Shuffle a file

Based on code from shuffle a list, here's a first draft of a program that shuffles a file - read in the file, turn it into a list, shuffle the list, then output the lines in the random order.

Note that from my initial test, the code is not right yet. The code needs to trim off the possible last empty element, perhaps setting a flag indicating whether or not there was a trailing newline.

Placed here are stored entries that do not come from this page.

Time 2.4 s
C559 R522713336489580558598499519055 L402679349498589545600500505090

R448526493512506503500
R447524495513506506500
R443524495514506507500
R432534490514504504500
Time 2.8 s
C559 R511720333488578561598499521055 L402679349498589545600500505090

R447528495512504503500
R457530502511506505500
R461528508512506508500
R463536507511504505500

Why bother with this? Sometimes having a set of data come into a program in a random order is useful for testing.

if { $::argc == 0 } {
    puts stderr "USAGE: $::argv0 filename"
    return 0
}

set fd [open [lindex $::argv 0] "r"]
set str [read $fd]
set lst [split $str "\n"]

proc shuffle10a list {
    set len [llength $list]
    while {$len} {
        set n [expr {int($len*rand())}]
        set tmp [lindex $list $n]
        lset list $n [lindex $list [incr len -1]]
        lset list $len $tmp
    }
    return $list
}

set str [join [shuffle10a $lst] "\n"]
puts $str

ferrieux A slight variation on this uses offset indexing to allow for very large files: first build a list containing the byte offsets of all beginnings-of-line in the file, then shuffle that list, and finally read back the lines with seek. Notice that tell is not even used, by sheer superstition (no perf measurements, sorry).

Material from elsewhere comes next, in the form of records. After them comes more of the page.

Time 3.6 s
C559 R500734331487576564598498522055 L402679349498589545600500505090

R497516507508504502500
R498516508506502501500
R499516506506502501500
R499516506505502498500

puts stderr "(indexing...)"
set fd [open [lindex $::argv 0] r]
fconfigure $fd -translation binary
set ll {}
set off 0
while {[gets $fd line]>=0} {
    lappend ll $off
    incr off [expr {[string length $line]+1}]
}

puts stderr "(now shuffling !)"
foreach off [shuffle10a $ll] {
    seek $fd $off
    gets $fd line
    puts $line
}

If you only want one line at random from a file, see random line from file.